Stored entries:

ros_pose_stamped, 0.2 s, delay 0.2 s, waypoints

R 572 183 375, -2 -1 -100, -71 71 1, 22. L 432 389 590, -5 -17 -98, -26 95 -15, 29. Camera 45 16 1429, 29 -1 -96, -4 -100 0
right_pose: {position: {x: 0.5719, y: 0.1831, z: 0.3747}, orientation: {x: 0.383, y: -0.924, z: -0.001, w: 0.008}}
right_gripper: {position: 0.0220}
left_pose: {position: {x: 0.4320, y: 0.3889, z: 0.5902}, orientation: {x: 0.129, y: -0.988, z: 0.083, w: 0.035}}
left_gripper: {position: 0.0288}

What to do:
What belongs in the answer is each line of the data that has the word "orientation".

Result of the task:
right_pose: {position: {x: 0.5719, y: 0.1831, z: 0.3747}, orientation: {x: 0.383, y: -0.924, z: -0.001, w: 0.008}}
left_pose: {position: {x: 0.4320, y: 0.3889, z: 0.5902}, orientation: {x: 0.129, y: -0.988, z: 0.083, w: 0.035}}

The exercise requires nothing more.